Lars Schneider <larsxschneider@xxxxxxxxx> · Wed, 7 Sep 2016 15:20:28 +0200




> On 06 Sep 2016, at 13:38, Johannes Schindelin <johannes.schindelin@xxxxxx> wrote:
> 
> Hi Eric & Lars,
> 
> On Mon, 5 Sep 2016, Eric Wong wrote:
> 
>> larsxschneider@xxxxxxxxx wrote:
>>> All processes that the Git main process spawns inherit the open file
>>> descriptors of the main process.
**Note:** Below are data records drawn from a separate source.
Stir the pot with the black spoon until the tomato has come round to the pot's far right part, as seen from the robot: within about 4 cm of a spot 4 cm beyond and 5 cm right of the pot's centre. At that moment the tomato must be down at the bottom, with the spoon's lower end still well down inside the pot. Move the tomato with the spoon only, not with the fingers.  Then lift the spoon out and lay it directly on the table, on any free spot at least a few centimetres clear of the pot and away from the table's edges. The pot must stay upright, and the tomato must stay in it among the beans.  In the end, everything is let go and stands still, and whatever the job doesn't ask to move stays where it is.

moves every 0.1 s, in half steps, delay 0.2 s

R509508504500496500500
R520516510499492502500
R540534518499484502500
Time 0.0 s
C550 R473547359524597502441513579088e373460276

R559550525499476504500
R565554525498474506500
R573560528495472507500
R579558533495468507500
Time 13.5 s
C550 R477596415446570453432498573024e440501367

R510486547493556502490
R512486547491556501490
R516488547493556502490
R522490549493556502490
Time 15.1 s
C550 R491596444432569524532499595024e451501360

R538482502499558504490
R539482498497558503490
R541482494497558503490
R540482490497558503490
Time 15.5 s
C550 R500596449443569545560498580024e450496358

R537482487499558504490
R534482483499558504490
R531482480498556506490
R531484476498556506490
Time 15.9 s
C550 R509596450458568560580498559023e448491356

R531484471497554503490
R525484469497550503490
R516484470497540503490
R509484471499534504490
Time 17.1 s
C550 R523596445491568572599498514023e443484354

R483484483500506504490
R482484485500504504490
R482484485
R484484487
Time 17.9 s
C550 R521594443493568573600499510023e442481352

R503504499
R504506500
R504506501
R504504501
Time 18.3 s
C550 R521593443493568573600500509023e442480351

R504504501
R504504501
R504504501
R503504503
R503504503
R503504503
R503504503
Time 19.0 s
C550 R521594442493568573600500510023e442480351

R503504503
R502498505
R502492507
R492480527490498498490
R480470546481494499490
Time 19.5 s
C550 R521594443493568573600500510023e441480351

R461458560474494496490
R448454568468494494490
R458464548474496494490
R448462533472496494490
These leaked file descriptors can
>>> cause problems.
>> 
>> 
>>> -int git_open_noatime(const char *name)
>>> +int git_open_noatime_cloexec(const char *name)
>>> {
>>> -	static int sha1_file_open_flag = O_NOATIME;
>>> +	static int sha1_file_open_flag = O_NOATIME | O_CLOEXEC;
>>> 
>>> 	for (;;) {
>>> 		int fd;
> 
>> I question the need for the "_cloexec" suffixing in the
>> function name since the old function is going away entirely.
> 
> Me, too. While it is correct, it makes things harder to read, so it may
> even cause more harm than it does good.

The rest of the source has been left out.